Fast forward just a few years, and Zelenskyy is the president of Ukraine for real — and as Russian troops bear down on his country and Moscow’s rockets shatter the peace of beautiful, ancient Kyiv, as much of the world looks on in horror, his new role is playing an unlikely hero for the 21st century.
With courage, good humor and grace under fire that has rallied his people and impressed his Western counterparts, the compact, dark-haired, 44-year-old former actor has refused to leave Kyiv even though he says he has a target on his back from the Russian invaders.
In one display of grit, after an offer from the United States to transport him to safety, Zelenskyy shot back on Friday: “I need ammunition, not a ride.”
Russian forces on Saturday were encircling Kyiv in the third day of the war, and the chief objective, say military observers, is to reach the capital to depose Zelenskyy and his government and install someone more compliant to Russian President Vladimir Putin.
In the runup to the Russian invasion, Zelenskyy had been critical of President Joe Biden’s open and detailed warnings about Putin’s intentions, saying they were premature and could cause panic.
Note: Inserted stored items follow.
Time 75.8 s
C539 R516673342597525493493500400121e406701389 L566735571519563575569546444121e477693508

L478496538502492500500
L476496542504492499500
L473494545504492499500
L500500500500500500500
But after the war began, he has criticized Washington for not doing more to protect Ukraine, including defending it militarily or accelerating its bid to join NATO.
The boldness of Zelenskyy’s stand for Ukraine’s sovereignty might not have been expected from a comedian, whose biggest political liability for many years was the feeling that he was too apt to seek compromise with Moscow. He ran for office in part on a platform that he could negotiate peace with Russia, which had seized Crimea from Ukraine and propped up two pro-Russian separatist regions in 2014, leading to a frozen conflict that had killed an estimated 15,000.
Although Zelenskyy managed a prisoner exchange, the efforts for reconciliation faltered as Putin’s insistence that Ukraine back away from the West became ever more intense, painting the Kyiv government as a nest of extremism run by Washington.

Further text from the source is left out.